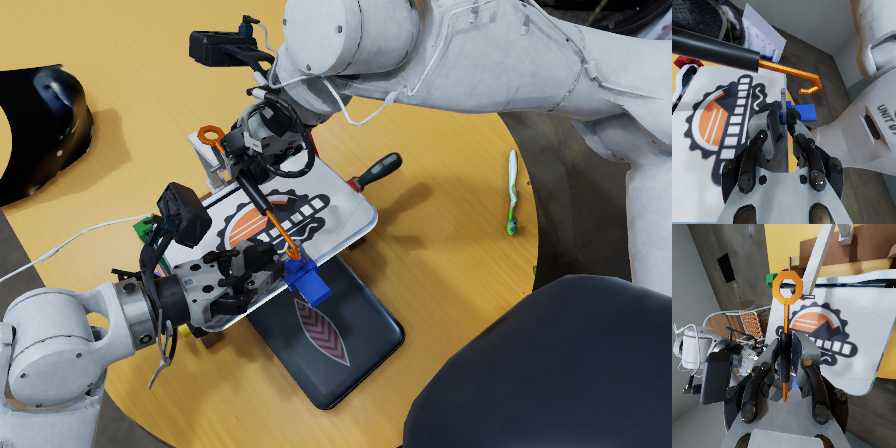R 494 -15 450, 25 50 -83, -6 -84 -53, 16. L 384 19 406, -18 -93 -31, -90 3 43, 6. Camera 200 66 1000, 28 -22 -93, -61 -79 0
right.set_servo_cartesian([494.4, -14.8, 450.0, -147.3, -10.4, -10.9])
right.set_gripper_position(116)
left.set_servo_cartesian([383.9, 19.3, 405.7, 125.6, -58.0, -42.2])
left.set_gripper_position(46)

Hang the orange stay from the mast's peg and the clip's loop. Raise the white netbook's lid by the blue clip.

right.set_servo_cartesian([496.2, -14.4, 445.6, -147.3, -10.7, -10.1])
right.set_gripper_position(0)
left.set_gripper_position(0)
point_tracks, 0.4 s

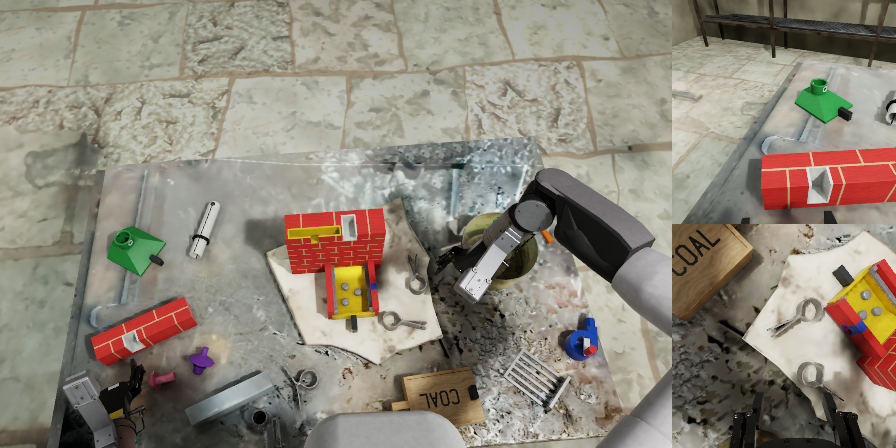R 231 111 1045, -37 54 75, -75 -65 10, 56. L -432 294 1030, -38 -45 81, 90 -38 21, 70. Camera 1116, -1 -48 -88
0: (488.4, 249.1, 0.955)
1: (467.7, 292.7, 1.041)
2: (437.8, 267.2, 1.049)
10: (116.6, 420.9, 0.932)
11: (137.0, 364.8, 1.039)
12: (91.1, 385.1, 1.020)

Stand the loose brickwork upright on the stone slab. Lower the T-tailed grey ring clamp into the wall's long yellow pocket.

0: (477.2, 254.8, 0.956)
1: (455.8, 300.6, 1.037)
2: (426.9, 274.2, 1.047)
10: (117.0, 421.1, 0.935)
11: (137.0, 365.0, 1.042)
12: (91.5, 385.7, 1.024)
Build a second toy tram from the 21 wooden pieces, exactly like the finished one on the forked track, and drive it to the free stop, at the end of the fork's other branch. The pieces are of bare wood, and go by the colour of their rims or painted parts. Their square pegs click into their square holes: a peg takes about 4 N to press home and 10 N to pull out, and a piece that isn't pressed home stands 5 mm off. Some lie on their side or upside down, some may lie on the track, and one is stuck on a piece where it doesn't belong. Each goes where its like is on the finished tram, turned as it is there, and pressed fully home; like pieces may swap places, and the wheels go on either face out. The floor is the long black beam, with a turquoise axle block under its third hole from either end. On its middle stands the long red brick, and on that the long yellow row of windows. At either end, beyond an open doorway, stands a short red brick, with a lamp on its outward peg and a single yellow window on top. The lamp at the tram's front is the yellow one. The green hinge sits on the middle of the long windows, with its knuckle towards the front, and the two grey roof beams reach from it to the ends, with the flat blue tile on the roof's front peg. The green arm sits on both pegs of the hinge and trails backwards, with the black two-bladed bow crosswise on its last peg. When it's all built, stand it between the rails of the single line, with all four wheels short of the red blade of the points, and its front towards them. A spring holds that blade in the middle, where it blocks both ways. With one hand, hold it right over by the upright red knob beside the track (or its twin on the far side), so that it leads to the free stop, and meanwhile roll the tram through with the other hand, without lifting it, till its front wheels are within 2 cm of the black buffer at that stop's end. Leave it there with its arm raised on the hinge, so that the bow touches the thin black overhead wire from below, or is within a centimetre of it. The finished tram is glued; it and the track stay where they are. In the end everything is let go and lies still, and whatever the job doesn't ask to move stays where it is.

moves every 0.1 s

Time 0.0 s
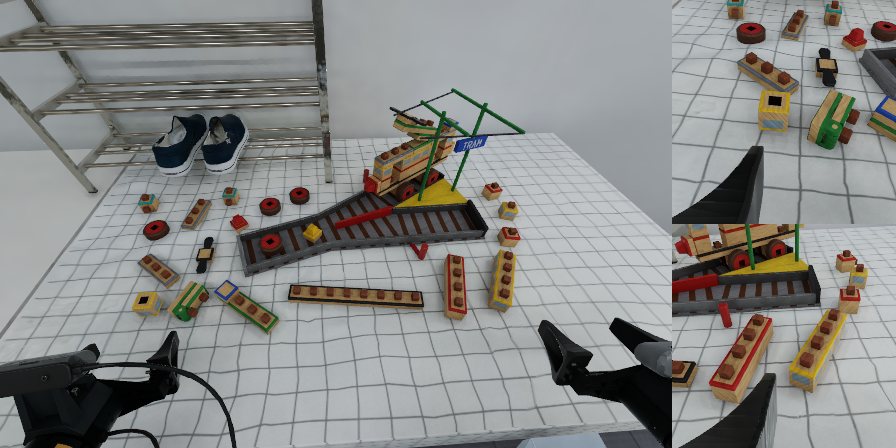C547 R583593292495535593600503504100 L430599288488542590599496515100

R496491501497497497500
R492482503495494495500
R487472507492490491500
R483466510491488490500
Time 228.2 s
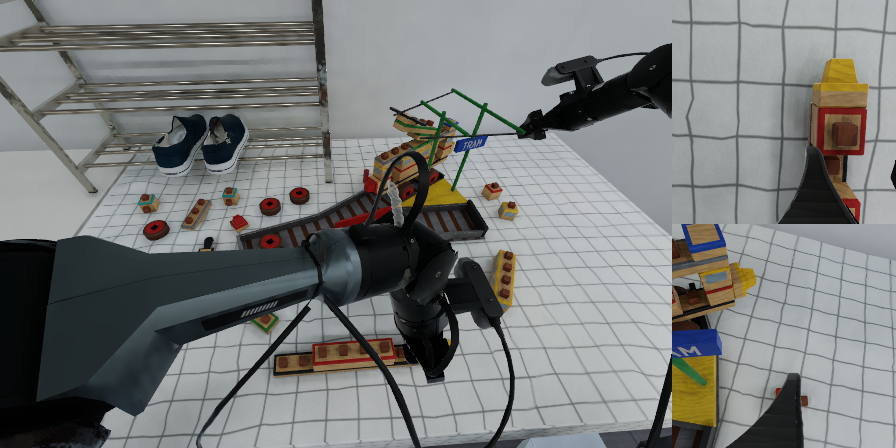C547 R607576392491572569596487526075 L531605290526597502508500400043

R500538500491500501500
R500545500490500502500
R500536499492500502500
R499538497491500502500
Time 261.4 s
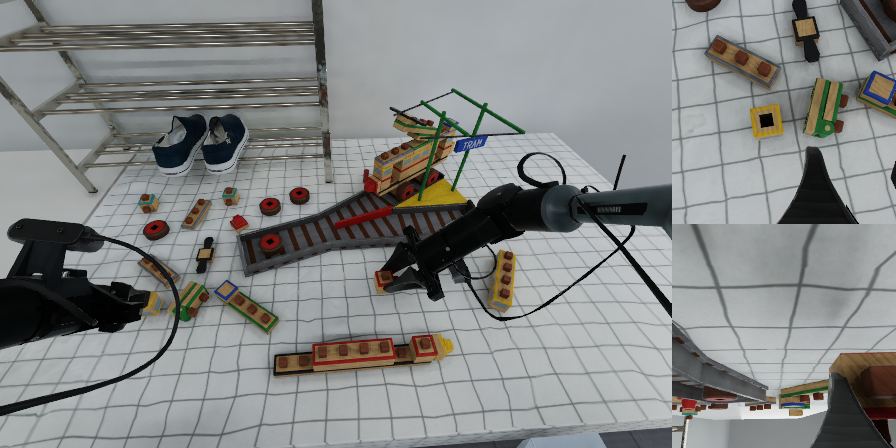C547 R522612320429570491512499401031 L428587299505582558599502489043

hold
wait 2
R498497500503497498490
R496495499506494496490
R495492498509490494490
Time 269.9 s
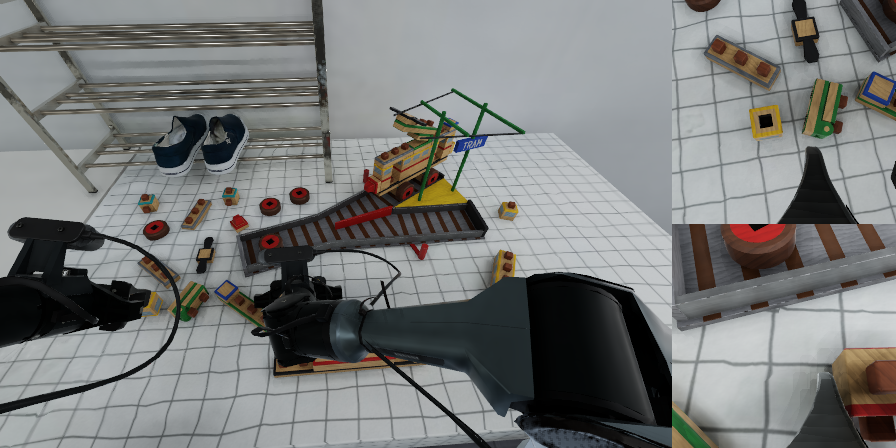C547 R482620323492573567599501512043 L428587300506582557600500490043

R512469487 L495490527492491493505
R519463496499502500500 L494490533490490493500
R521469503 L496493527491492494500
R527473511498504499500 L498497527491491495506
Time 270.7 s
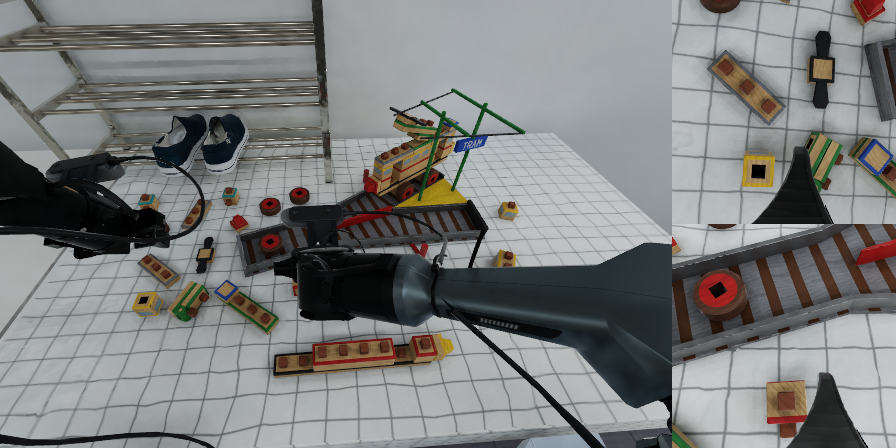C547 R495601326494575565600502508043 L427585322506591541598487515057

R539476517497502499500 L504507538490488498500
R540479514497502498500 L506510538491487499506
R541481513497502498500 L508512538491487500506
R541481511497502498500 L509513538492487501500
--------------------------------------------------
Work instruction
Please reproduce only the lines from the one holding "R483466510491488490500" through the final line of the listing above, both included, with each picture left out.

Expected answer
R483466510491488490500
Time 228.2 s
C547 R607576392491572569596487526075 L531605290526597502508500400043

R500538500491500501500
R500545500490500502500
R500536499492500502500
R499538497491500502500
Time 261.4 s
C547 R522612320429570491512499401031 L428587299505582558599502489043

hold
wait 2
R498497500503497498490
R496495499506494496490
R495492498509490494490
Time 269.9 s
C547 R482620323492573567599501512043 L428587300506582557600500490043

R512469487 L495490527492491493505
R519463496499502500500 L494490533490490493500
R521469503 L496493527491492494500
R527473511498504499500 L498497527491491495506
Time 270.7 s
C547 R495601326494575565600502508043 L427585322506591541598487515057

R539476517497502499500 L504507538490488498500
R540479514497502498500 L506510538491487499506
R541481513497502498500 L508512538491487500506
R541481511497502498500 L509513538492487501500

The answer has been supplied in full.